The above query will give output as:

SQL3.jpg

Note

The fields in SELECT clause must be matched with fields in GROUP BY clause otherwise we will get an error like "Column 'ADDRESS_TABLE.CITY' is invalid in the select list because it is not contained in either an aggregate function or the GROUP BY
clause." for the following SQL query:

SELECT STREET_NUM, PREFIX,STREET_NAME,SUFFIX,STREET_TYPE,CITY,STATE, POSTAL_CODE,COUNTRY

FROM ADDRESS_TABLE

GROUP BY STREET_NUM, PREFIX,STREET_NAME,SUFFIX,STREET_TYPE,STATE, POSTAL_CODE,COUNTRY

HAVING COUNT(*) > 1
 

Finding Duplicates combination spanning in multiple columns and their frequency

Let us consider we need to find the addresses that are identical except only by their City and as well as their frequency.

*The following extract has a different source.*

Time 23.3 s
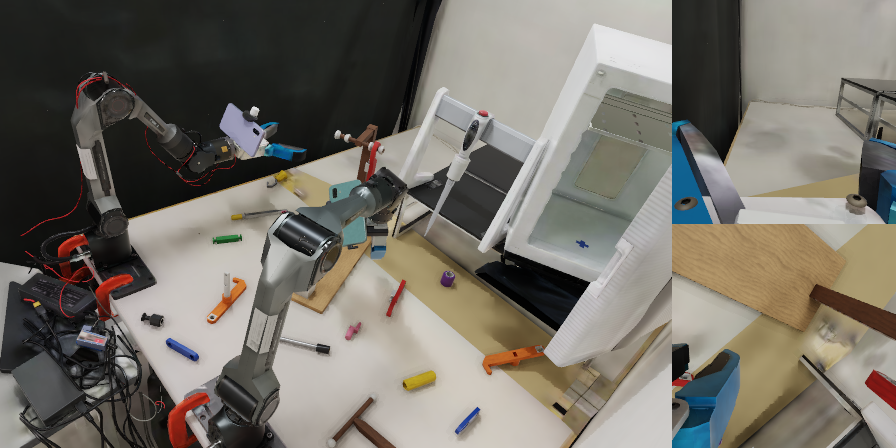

In the following query, we just add COUNT(*) that gives the count of the group of columns that we put in GROUP BY clause.
 

SELECT COUNT(*)AS DUPLICATES_COUNT,

      STREET_NUM,

      PREFIX,

      STREET_NAME,

      SUFFIX,

      STREET_TYPE,

      STATE,

POSTAL_CODE,

COUNTRY

FROM ADDRESS_TABLE

GROUP BY

      STREET_NUM,

      PREFIX,

      STREET_NAME,

      SUFFIX,

      STREET_TYPE,

      STATE,

POSTAL_CODE,

COUNTRY

HAVING COUNT(*) > 1


The above query will give output as:

SQL4.jpg

So, we summarize the following points:

  • We can find the occurrence of one/many fields in the data if we group them by GROUP BY clause and qualify them by HAVING clause further.

  • The fields in SELECT clause must be matched with fields in GROUP BY clause.